I've seen simple examples which use limits to find the values but here I believe I would have to use the following limits, which will produce different values.

$\lim_{x \to -1} ax+b = -1$

$\lim_{x \to 1} ax+b = 1$

I honestly don't think this makes any sense.

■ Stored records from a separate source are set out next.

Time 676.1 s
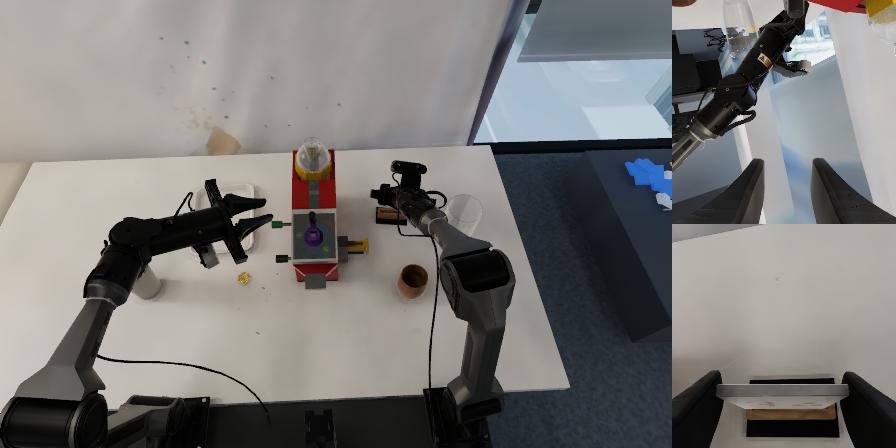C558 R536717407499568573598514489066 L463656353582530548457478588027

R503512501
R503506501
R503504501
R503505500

2. Re: Make the function continuous everywhere

Originally Posted by vaironxxrd
I'm trying to make the following function continuous.
$f(x) = -1$ if $x <= 0$
$ax+b$ if $0 < x < 1$
$1$ if $x >= 1$
You need ${\lim _{x \to {0^ + }}}ax + b = - 1$ and ${\lim _{x \to {1^ - }}}ax + b = 1$

3. Re: Make the function continuous everywhere

Originally Posted by Plato
You need ${\lim _{x \to {0^ + }}}ax + b = - 1$ and ${\lim _{x \to {1^ - }}}ax + b = 1$
But that means we would get two answers?

$\lim_{x \to 0^+} ax+b = -1$

= $a(0)+b = -1$

= $b = -1$

and

$\lim_{x \to 1^-}ax+b=1$

= $\lim_{x \to 1^-}a(1)+b=1$

= $\lim_{x \to 1^-}a+b=1$

I think I have to review some algebra 1 material

4. Re: Make the function continuous everywhere

Originally Posted by vaironxxrd
But that means we would get two answers?

$\lim_{x \to 0^+} ax+b = -1$

= $a(0)+b = -1$

= $b = -1$

and

$\lim_{x \to 1^-}ax+b=1$
Look you know that $b = -1$

so find the $a$ that makes $\lim_{x \to 1^-}ax-1=1$

5. Re: Make the function continuous everywhere

Originally Posted by Plato
Look you know that $b = -1$

so find the $a$ that makes $\lim_{x \to 1^-}ax-1=1$
So to make this function continuous from 0<x<1...

b = -1
$\lim_{x \to 1-} ax-1 = 1$

= $a(1)-1 = 1$

= $a -1 = 1$

= $a = 2$

Therefore from x<0<1 the function is defined as ax+b = 2x -1

6. Re: Make the function continuous everywhere

Originally Posted by vaironxxrd
So to make this function continuous from 0<x<1...

b = -1
$\lim_{x \to 1-} ax-1 = 1$

= $a(1)-1 = 1$

= $a -1 = 1$

= $a = 2$

Therefore from x<0<1 the function is defined as ax+b = 2x -1
$f(x)=\left\{ {\begin{array}{rc}{ - 1,}&{x < 0}\\{2x - 1,}&{0 \le x \le 1}\\{1,}&{1 < x}\end{array}} \right.$